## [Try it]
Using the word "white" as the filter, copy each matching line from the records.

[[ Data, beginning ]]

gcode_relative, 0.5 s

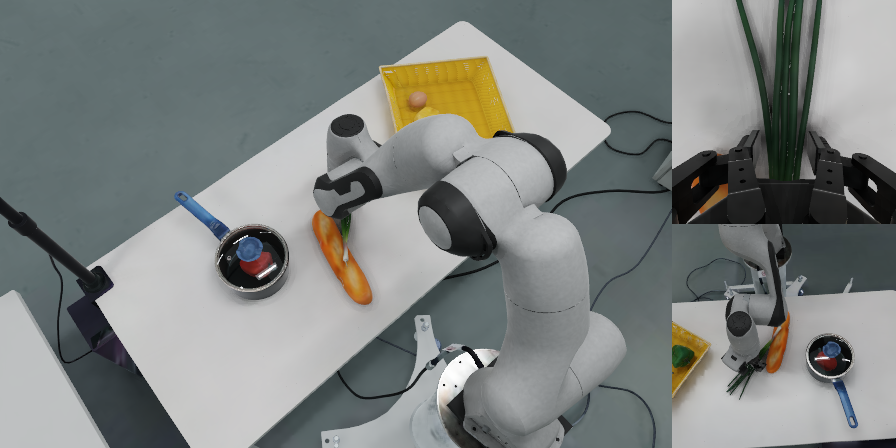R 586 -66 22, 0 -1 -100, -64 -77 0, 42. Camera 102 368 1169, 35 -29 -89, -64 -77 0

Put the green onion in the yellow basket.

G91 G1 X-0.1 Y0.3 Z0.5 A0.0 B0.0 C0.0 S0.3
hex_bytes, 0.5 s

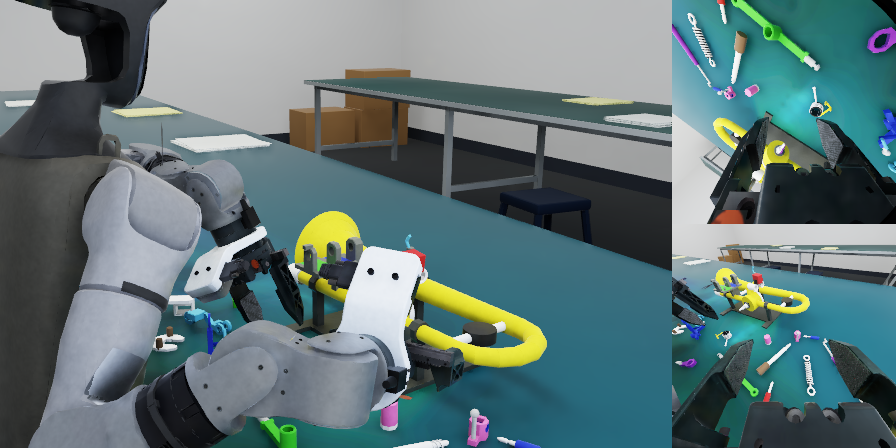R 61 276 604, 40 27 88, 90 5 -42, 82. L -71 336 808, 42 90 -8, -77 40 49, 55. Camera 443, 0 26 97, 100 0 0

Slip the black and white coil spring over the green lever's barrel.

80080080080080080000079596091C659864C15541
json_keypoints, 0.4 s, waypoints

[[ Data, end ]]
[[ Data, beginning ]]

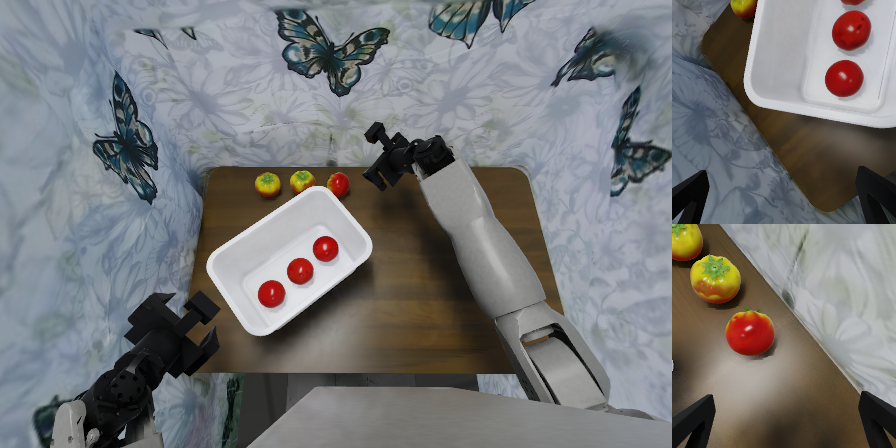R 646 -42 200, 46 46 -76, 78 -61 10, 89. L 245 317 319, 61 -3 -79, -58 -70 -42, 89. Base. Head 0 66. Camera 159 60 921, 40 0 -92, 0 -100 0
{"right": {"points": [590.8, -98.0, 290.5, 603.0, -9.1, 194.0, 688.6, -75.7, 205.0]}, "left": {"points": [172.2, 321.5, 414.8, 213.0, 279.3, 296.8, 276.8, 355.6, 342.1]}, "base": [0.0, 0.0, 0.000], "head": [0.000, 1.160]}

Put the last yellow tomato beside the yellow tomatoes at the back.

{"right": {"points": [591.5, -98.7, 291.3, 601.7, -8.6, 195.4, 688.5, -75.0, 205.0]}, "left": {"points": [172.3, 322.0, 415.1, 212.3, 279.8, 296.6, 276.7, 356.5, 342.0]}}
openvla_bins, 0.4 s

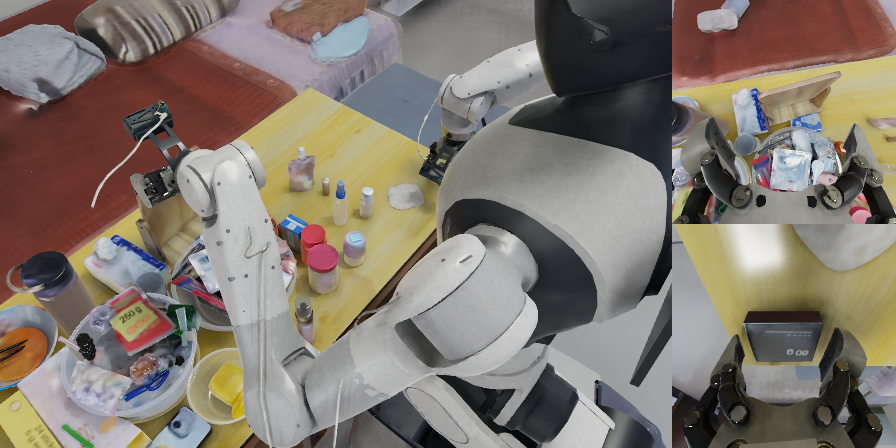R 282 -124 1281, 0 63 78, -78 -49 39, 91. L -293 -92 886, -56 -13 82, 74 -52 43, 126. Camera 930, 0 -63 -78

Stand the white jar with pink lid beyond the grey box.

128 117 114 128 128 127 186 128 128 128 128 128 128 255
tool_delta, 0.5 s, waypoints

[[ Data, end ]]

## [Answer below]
Slip the black and white coil spring over the green lever's barrel.
Stand the white jar with pink lid beyond the grey box.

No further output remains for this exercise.